Liz Grow says that the list of entrants in TTHC are balanced between hobbyists with a license and commercial growers – among all of them, she says, there’s invariably a great character devoted to growing the best bud possible.
“One thing we rediscover every year about the growers who participate in the Cup is that, whether it’s a multi-state operator or a small team, there’s always that one cultivator at the top, one leader, and it’s not growing-by-committee,” she offers. “And when you meet the head cultivator, they’re going to be the coolest, most inspirational, most loving person.”

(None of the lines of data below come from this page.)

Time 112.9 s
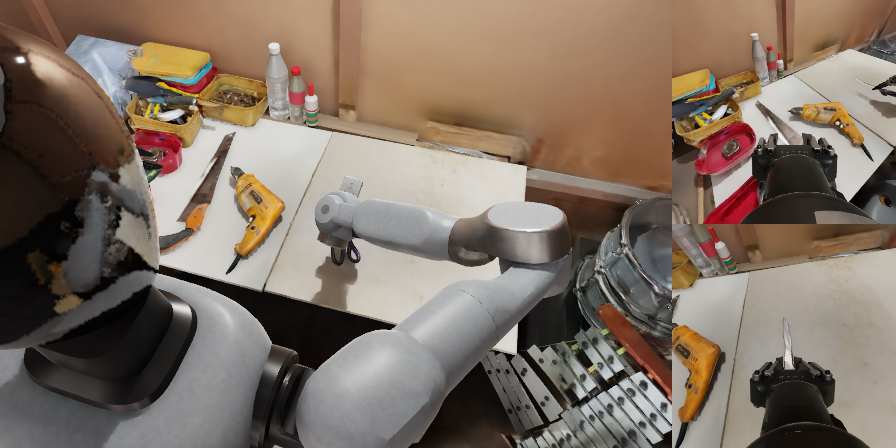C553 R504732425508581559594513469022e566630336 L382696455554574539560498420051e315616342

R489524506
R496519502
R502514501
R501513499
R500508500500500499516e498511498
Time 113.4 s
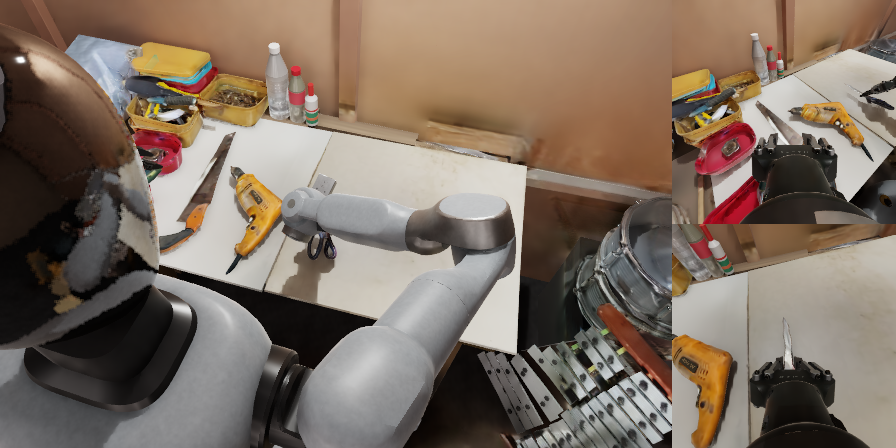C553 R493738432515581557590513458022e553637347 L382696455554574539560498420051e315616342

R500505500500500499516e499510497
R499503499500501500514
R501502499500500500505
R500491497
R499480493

Grow believes it’s a common misconception that hemp is easier to cultivate than marijuana.
“I would argue that it’s much more difficult to grow hemp in the way these cultivators are growing it than it is to find a really great cannabis genetic that’s been floating around in legal markets for a long time,” she contends. “With hemp we don’t have that. Every year we meet a new hemp strain because breeders have been working on it season after season.”
Speaking of new hemp strains, Texas A&M has invested their resources into a hemp breeding team aiming to suss out the genetics needed to cultivate a strain that’s heat-resistant enough to emerge as a profitable industrial crop in Texas. Those researchers are an official judging partner at the Hemp Cup. Along with expert judges like Greens, local superstoners are invited to become judges as well. For $100 you get a box shipped to you that has samples of every kind of hemp flower entered in the competition for you to evaluate. Meanwhile, quantitative categories, like Highest CBG, are judged through scientific analysis done by SC Labs.
The Hemp Cup has also sweetened its scope with the addition of the Lone Star Baked Off, which aims to identify the best infused chocolates, gummies, baked goods, and candies in the state. Like the cultivation categories, the new confectionery competition largely spotlights small businesses in Texas’ cannabis economy.
Sarah Trimmier has been providing Central Texans with cannabis-infused delicacies since 2019. Her edible enterprise, Wickedly Lovely Candy and Treats, offers artisanal baked goods and gummies, which come in a vast array of flavors including prickly pear and passion fruit. She also operates a sister business, TaDa Party Fairies, that hosts frequent infused dinner parties where 30 or so people eat through courses of savory and sweet stoney dishes while listening to live music by Austin artists.
Trimmier, a registered nurse with additional medical cannabis certifications, says she wants to “bring professionalism to an underground market” with a focus on healthy, organic ingredients and foods that have been tested and labeled for potency – so diners don’t overmedicate themselves.
“My goal is to provide healing cannabis medicine to the people who need it,” she says. “Not just to have fun, but for their health.”
In addition to signing on to cater the VIP sections at October’s Taste of Texas Hemp Cup, Trimmier’s also entered the Lone Star Baked Off with a signature item: Biscoff Brownies.
“The whole thing about the competition is getting out there and having people try our products and letting us know what they think,” she says. “It’s not about being the best, but bringing the best-quality products to the people of Texas.”
Hemp cultivators, infused bakers, and concentrate makers still have time to become champions. Competition samples for the Taste of Texas Hemp Cup are due Sept. 20.